All too often, landowners and government agencies resort to lethal measures in response to livestock attacks.  While killing an offending predator may provide a temporary solution, it rarely results in any long-term fix.  That is because when, for example, a depredating wolf pack is destroyed, another pack will quickly move in to reclaim the vacant territory, and the cycle of death will simply repeat itself.  In fact, studies suggest that killing carnivores may even lead to more conflicts.  For example, killing a wolf or coyote pack’s experienced hunters could cause the rest of the pack to resort to easier prey such as livestock.  Also, disrupting a pack’s social structure could lead to an increased number of breeding pairs, resulting in more hungry mouths to feed (consider the old adage, “Kill a coyote, and two will show up at its funeral”).

Wednesday, January 15, 2014

Idaho damages its public image as well as its rural economy

Idaho Statesman - Guest Opinion

January 15, 2014 

Read more here:
On a crisp December morning at the edge of the Lamar Valley in Yellowstone National Park, a steady stream of cars flowed to a pullout that was filled with hopeful visitors braving frigid temperatures in the predawn light to catch a glimpse of a pair of wolves that had been feeding on a road-killed bison. We were among the fortunate ones who got a parking spot that morning and were rewarded with a view of the wolves trotting along the creek bank in the early morning light, making for a magical, wild sight.
We returned to our car and soon heard a short news report on the wolf and coyote derby to be held in Salmon. A few days later while reading The New York Times, an editorial titled "wolf haters" negatively portrayed Idaho as it described the upcoming wolf derby, as well as Idaho Fish and Game's recent hiring of a professional wolf killer in the Frank Church-River of No Return Wilderness. The wolf derby not only infuriates the conservation community, but also many hunters interested in promoting ethical, fair and respectful hunting. The conservation community is questioning the legality of the hired hunter as a possible violation of the Wilderness Act. These recent events resulted in worldwide negative publicity for Idaho and have likely alienated potential visitors. Instead, Idaho could capitalize on tourism dollars by promoting the lucrative wolf-watching industry.
Look at Gardiner, Mont., as an example of a rural community benefiting from the presence of wolves. Just outside the north entrance to Yellowstone, we observed a bustling winter economy, largely driven by wolf watchers staying in hotels, patronizing restaurants and hiring wildlife watching outfitters. Couldn't and shouldn't Idaho foster this sustainable form of tourism in its rural communities instead of creating opportunities for the media to depict a state paralyzed by irrational fear and loathing of a predator that is a natural and important part of the state's ecosystems?
Some folks will cite the damage caused by wolves to Idaho's elk herds and livestock, as well as some who espouse the dangers to life and limb of just having predators in our midst, but consider some information that provides a more balanced view of the role of wolves and other wildlife here in Idaho:
• The amount of compensation paid to ranchers and farmers by Idaho Fish and Game related to wolves has been less than the amount of claims paid out for crop losses due to elk.
• Though wolves are vilified for preying on elk, black bears and mountain lions, whose populations far outnumber wolves, are major predators of elk.
• There are no documented cases of a wolf in Idaho injuring or killing a person.

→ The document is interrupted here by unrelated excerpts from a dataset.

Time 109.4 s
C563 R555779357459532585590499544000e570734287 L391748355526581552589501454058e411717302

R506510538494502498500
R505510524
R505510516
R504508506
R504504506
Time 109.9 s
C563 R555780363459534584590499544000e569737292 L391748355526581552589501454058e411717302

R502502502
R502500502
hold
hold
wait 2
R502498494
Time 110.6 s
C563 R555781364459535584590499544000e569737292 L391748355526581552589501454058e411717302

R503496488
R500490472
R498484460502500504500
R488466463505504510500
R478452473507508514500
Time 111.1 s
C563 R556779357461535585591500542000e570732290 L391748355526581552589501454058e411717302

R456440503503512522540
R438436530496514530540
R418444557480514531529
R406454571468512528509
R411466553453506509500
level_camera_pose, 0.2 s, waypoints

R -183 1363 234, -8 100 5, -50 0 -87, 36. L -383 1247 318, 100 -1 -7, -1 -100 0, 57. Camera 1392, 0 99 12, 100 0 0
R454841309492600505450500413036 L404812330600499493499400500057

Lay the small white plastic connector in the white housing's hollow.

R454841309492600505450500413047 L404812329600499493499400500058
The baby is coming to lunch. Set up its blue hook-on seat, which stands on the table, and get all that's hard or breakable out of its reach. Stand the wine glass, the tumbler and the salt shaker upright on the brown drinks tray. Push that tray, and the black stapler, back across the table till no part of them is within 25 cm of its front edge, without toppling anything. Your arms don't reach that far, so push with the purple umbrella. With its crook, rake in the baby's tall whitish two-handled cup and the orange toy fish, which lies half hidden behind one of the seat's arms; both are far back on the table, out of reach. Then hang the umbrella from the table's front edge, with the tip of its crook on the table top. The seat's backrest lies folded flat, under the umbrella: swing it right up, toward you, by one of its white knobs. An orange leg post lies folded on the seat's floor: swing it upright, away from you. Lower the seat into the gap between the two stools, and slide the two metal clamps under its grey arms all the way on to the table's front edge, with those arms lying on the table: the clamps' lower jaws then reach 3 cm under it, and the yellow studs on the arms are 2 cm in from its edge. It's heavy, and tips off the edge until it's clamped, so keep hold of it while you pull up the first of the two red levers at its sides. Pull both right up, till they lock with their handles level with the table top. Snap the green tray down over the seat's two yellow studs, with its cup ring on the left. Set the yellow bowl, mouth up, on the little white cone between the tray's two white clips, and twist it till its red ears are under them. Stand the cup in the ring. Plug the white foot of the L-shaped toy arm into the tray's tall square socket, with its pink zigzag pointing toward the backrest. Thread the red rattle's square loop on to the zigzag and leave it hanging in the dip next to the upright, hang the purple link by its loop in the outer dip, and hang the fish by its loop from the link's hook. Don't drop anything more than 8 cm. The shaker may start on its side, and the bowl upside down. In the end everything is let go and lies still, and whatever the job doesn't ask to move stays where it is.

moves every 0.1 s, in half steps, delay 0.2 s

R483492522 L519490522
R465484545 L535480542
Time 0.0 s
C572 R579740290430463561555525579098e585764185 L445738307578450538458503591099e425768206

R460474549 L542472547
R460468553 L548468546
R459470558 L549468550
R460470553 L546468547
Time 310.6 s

However, the Idaho Department of Transportation reports that since 1997, more than 27 human deaths resulted from vehicle collisions, mostly involving deer and elk.
• Other states have greater densities of both people and predators. Minnesota, Wisconsin and Michigan have approximately 2,000, 800 and 700 wolves, respectively. Densely populated New Jersey now has approximately 3,500 black bears. Idaho, on the other hand, appears to be fearfully preoccupied with fewer than 700 wolves.
There is a complex picture of how the wolf fits into Idaho. It's unfortunate that recent publicity has depicted our state as intolerant, disrespectful and ignorant with regard to dealing with this animal.
We need to repair this image, investigate additional ways to coexist, determine whether there are opportunities to embrace the wolf-watching economy in rural Idaho, and ensure that a more balanced picture of the wolf is presented to the country and the world.
Broglino is an environmental professional. Spatz is a scientist with the Department of Interior. They live and work in Boise.

Read more here:

Tuesday, January 14, 2014

Idaho violates the Wilderness Act and wolves die

By Leonard Hitchcock

Where in Idaho can a wolf find a friend? Obviously not among the cattlemen, or the sheep men, and certainly not among the hunters and outfitters, whose credo seems to be: If humans enjoy killing another species, like elk, then they have the right to eliminate any non-human predator that reduces their chances of doing so.
And then there are all those Idahoans who may not feel any particular animosity toward wolves, but for whom wolves symbolize the big, bad federal government’s unwelcome interference in Idaho’s affairs. These are the same people who eagerly help themselves to federal agricultural support payments and tax subsidies and cheap grazing fees for public lands, and snatch at dollars flowing into the state from innumerable other federal programs, but who feel that only Idahoans have a right to control that land within the state that legally belongs to all the citizens of the nation.
When the U.S. Congress – which is to say, the people of this country – passed the Wilderness Act, in 1964, its intentions were perfectly clear. The country was in danger of losing all those areas in which nature alone shaped the landscape and the living things within it: areas that could still remind us of the America that Europeans found several hundred years ago when they appropriated it and began the inexorable process of transforming it to suit their needs and desires; areas in which we can now find solitude and rejuvenation; where we can reestablish contact with the daily rhythms and activities of a living world independent of us, a world in which we are now, of necessity, only visitors, yet one to which we are still attuned because it is akin to the world in which our species evolved.

Monday, January 13, 2014

Idaho Has Changed the Definition of a Wolf “Breeding Pair”

By Ken Cole
The Wildlife News
The Idaho Department of Fish and Game is using a new definition for “breeding pair” that differs from the definition used in the USFWS delisting rule of 2009. This definition is important because it is the primary marker used to determine whether wolves should remain delisted from protections of the Endangered Species Act or not. The state of Idaho seems committed to only maintain the absolute minimum number of breeding pairs it can to keep them from being relisted but Idaho Department of Fish and Game is having a difficult time monitoring wolves and documenting the minimum required number of breeding pairs because there has been such high mortality among collared wolves. This high mortality has caused them to lose contact with many of the packs they are trying to intensively monitor, in turn, it has led to them loosen the criteria they use to determine what constitutes a breeding pair. With the increased effort exhibited by Governor Otter to reduce the population even further, it may become even more difficult for Idaho Department of Fish and Game to conclusively document the minimum required number of breeding pairs.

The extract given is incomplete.